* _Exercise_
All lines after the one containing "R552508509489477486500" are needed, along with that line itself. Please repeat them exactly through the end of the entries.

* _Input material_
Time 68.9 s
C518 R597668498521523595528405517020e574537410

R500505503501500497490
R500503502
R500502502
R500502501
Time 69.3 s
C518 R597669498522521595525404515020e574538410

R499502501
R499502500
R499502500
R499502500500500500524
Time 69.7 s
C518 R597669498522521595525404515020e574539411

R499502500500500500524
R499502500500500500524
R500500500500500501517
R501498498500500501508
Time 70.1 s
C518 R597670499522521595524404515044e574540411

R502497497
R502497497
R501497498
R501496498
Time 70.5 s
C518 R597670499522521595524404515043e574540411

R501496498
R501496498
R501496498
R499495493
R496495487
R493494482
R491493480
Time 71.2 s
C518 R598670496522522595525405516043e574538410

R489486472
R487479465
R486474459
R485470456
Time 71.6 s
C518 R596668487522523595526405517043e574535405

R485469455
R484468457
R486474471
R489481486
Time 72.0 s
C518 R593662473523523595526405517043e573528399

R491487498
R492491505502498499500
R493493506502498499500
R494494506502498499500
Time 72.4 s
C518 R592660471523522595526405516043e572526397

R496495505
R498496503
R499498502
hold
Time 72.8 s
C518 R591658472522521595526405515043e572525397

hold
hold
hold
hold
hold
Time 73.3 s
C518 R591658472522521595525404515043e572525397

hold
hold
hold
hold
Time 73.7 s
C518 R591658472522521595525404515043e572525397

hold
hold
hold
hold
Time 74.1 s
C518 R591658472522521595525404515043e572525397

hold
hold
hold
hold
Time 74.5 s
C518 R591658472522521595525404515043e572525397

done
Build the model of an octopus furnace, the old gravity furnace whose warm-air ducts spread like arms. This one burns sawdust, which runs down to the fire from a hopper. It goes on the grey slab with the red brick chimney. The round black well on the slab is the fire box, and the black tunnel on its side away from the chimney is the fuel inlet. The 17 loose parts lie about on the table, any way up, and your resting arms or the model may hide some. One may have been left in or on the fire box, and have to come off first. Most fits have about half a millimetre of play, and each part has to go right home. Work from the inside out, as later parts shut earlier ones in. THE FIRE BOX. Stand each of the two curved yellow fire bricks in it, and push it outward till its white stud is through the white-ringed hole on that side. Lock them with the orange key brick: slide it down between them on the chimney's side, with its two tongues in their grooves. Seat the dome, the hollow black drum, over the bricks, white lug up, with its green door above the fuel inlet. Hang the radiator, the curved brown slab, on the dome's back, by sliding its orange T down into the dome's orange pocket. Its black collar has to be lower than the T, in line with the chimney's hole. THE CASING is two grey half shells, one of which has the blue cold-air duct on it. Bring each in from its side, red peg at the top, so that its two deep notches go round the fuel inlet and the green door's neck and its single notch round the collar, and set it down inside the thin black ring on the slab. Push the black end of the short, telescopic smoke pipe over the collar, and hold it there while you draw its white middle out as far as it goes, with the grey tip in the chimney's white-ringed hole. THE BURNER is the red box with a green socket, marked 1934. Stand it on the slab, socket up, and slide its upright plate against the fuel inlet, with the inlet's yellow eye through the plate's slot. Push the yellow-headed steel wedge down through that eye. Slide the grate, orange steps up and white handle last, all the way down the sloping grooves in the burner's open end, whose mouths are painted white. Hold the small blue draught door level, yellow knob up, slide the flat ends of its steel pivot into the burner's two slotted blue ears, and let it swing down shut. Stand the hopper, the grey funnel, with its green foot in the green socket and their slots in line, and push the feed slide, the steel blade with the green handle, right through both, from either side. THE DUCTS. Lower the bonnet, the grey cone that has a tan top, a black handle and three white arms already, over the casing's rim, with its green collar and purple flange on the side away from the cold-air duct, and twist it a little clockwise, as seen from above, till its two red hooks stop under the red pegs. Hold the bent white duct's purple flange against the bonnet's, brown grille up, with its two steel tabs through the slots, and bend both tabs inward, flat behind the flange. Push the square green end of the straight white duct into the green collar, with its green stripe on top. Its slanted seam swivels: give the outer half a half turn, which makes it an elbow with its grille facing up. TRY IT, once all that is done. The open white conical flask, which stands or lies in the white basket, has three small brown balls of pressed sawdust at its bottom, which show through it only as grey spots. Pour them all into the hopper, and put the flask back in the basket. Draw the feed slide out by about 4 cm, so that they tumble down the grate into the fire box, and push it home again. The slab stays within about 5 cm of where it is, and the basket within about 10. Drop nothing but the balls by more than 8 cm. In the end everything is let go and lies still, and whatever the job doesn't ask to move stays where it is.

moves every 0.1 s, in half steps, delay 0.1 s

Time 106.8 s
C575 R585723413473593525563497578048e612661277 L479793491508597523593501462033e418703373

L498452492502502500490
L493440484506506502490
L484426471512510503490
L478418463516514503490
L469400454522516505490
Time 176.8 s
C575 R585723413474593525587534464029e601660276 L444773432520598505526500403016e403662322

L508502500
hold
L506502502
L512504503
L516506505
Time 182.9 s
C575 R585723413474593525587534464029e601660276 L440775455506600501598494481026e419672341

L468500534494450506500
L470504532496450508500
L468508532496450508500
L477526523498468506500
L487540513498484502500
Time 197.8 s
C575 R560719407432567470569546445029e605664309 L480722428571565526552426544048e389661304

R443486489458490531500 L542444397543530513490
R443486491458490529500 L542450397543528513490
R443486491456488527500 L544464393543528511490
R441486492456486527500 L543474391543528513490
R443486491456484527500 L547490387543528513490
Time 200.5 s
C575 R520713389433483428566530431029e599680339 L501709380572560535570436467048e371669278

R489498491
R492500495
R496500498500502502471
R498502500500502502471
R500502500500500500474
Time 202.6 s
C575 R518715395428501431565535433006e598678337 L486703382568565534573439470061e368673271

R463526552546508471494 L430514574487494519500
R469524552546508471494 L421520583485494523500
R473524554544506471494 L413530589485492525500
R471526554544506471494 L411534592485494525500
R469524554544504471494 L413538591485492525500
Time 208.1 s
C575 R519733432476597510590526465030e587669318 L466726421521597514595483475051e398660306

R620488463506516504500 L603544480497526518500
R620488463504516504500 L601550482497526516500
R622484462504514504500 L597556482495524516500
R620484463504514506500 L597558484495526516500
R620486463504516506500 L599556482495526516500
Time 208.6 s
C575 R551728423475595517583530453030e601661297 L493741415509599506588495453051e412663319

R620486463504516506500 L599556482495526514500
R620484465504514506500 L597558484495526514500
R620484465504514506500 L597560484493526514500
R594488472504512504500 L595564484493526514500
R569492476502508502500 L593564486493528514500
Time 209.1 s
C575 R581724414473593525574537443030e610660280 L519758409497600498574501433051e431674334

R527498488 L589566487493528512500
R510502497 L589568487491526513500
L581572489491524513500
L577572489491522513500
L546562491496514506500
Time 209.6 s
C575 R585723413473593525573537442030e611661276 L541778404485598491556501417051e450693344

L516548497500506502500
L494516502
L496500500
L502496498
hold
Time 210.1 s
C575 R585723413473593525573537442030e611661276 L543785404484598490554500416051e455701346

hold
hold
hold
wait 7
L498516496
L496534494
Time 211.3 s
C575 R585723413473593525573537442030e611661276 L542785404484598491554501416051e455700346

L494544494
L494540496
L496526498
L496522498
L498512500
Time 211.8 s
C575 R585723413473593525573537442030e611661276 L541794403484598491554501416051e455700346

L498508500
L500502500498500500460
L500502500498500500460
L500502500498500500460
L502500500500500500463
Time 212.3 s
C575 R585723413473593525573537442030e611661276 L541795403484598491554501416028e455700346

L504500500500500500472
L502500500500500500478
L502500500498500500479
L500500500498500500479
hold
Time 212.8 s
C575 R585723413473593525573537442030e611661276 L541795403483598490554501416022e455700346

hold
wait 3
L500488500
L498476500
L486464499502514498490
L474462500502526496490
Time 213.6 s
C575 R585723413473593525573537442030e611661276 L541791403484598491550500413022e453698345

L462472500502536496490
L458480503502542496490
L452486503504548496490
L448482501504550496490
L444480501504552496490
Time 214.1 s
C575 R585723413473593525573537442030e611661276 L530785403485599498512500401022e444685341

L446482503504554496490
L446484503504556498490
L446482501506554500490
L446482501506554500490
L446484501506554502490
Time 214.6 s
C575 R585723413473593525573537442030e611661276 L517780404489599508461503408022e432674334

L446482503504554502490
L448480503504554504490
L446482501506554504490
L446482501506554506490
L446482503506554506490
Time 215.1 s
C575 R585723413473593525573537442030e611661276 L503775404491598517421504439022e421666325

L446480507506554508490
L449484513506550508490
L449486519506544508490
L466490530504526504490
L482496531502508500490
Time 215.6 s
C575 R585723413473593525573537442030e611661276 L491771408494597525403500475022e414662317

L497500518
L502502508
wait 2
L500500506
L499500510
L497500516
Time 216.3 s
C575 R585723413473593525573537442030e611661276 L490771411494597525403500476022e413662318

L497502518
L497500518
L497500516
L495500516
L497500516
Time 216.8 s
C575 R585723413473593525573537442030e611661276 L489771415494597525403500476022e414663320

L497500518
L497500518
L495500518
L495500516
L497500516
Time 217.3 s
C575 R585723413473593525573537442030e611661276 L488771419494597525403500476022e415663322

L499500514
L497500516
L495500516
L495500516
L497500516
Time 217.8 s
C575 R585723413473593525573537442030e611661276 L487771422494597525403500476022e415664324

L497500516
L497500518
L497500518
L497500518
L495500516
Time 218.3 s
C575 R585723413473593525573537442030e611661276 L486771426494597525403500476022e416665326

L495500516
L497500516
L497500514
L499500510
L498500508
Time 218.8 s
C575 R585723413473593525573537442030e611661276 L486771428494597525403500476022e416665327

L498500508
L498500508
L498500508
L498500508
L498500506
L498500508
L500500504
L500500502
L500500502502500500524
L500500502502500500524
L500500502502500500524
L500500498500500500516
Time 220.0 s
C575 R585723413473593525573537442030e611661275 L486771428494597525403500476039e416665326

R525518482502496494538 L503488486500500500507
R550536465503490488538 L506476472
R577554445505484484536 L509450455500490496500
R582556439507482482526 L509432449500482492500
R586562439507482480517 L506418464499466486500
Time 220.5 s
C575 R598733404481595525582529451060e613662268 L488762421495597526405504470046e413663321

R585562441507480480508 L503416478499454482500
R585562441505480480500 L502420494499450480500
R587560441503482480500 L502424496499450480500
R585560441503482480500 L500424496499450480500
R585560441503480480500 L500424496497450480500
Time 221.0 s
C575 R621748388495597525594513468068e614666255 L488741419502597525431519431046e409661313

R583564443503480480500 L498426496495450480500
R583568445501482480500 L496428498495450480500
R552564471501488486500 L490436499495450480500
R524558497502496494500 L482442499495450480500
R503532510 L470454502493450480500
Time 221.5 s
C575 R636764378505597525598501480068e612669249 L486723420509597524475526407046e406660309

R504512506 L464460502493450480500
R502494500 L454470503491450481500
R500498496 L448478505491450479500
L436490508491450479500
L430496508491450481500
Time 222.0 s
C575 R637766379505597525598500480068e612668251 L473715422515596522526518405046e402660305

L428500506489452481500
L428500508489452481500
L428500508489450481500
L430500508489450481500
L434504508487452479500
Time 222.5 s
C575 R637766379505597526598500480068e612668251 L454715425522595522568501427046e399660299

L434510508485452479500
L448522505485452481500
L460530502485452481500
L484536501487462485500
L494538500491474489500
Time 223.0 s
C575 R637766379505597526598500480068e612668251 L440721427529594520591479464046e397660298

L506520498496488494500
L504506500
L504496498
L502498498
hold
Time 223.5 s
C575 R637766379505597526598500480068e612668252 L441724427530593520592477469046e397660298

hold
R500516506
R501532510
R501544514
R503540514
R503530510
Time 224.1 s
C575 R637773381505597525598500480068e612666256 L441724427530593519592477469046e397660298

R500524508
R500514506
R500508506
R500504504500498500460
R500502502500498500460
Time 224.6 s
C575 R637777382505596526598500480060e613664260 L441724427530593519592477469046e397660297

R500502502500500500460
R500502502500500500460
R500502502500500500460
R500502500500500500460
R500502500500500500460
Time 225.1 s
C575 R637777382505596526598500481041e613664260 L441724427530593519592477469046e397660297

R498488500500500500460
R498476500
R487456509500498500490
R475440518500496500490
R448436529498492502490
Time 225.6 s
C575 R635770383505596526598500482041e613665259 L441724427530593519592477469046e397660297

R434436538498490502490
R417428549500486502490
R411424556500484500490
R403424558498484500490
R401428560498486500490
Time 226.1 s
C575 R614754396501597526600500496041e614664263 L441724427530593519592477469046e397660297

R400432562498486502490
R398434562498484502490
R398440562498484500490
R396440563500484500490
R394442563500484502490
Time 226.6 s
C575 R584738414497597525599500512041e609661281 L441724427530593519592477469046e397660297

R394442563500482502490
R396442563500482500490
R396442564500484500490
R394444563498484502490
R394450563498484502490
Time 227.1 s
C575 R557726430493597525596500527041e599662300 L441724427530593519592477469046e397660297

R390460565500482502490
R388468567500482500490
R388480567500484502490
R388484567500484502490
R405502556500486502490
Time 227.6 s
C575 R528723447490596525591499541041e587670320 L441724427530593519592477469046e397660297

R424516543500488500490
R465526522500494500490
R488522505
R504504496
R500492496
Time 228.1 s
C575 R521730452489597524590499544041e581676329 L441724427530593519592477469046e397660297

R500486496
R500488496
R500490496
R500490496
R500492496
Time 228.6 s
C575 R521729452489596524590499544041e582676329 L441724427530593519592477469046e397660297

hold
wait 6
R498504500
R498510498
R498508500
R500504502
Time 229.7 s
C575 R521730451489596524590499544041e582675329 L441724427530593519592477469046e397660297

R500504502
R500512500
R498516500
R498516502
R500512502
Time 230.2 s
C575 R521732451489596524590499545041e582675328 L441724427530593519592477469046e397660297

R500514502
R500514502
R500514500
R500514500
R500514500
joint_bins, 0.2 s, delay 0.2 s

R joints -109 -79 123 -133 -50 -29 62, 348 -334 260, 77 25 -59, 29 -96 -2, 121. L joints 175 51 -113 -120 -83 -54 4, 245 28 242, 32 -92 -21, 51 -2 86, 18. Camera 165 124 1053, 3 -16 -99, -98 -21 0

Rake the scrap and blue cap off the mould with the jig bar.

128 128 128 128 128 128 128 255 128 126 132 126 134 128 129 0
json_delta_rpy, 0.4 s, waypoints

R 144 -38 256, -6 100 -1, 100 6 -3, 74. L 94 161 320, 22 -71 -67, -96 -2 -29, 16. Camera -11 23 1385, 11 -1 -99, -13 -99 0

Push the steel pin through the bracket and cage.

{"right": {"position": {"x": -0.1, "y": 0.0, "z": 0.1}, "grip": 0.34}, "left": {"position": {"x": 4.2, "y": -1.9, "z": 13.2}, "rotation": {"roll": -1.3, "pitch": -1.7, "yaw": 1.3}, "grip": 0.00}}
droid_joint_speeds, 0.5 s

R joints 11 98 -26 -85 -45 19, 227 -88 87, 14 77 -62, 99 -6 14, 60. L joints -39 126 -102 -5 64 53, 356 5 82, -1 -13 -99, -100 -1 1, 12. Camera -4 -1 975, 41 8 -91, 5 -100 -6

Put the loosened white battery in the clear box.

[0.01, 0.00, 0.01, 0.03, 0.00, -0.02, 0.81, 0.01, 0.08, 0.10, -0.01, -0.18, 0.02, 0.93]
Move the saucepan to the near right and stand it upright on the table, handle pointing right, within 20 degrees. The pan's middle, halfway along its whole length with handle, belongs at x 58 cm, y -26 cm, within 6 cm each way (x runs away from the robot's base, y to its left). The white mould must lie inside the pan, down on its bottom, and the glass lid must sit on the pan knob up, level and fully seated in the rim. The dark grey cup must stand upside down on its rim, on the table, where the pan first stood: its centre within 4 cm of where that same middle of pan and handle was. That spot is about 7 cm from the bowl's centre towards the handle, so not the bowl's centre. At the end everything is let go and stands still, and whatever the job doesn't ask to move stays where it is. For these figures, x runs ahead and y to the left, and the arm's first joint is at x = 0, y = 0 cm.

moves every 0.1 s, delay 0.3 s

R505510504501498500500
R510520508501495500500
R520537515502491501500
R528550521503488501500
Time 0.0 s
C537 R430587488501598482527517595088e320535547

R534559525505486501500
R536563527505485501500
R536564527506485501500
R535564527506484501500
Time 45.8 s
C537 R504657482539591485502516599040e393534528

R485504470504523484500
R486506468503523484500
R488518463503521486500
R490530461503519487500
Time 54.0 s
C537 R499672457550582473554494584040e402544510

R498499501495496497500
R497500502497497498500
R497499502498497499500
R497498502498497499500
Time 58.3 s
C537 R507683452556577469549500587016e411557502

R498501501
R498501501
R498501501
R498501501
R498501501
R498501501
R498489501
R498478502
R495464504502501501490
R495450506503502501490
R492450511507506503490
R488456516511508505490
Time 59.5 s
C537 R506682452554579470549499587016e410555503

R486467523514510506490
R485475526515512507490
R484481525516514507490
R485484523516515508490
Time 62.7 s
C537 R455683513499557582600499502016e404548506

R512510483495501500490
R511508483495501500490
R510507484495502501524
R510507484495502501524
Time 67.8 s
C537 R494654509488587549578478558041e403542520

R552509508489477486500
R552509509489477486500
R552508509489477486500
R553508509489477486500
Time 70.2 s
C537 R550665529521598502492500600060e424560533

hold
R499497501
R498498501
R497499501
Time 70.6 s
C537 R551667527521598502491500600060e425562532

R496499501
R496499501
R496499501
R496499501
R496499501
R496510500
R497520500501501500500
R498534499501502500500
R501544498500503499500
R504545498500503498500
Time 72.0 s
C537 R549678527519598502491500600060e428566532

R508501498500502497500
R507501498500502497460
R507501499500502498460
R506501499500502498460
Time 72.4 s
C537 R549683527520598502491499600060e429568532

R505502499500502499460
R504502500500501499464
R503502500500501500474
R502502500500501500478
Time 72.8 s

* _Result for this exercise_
R552508509489477486500
R553508509489477486500
Time 70.2 s
C537 R550665529521598502492500600060e424560533

hold
R499497501
R498498501
R497499501
Time 70.6 s
C537 R551667527521598502491500600060e425562532

R496499501
R496499501
R496499501
R496499501
R496499501
R496510500
R497520500501501500500
R498534499501502500500
R501544498500503499500
R504545498500503498500
Time 72.0 s
C537 R549678527519598502491500600060e428566532

R508501498500502497500
R507501498500502497460
R507501499500502498460
R506501499500502498460
Time 72.4 s
C537 R549683527520598502491499600060e429568532

R505502499500502499460
R504502500500501499464
R503502500500501500474
R502502500500501500478
Time 72.8 s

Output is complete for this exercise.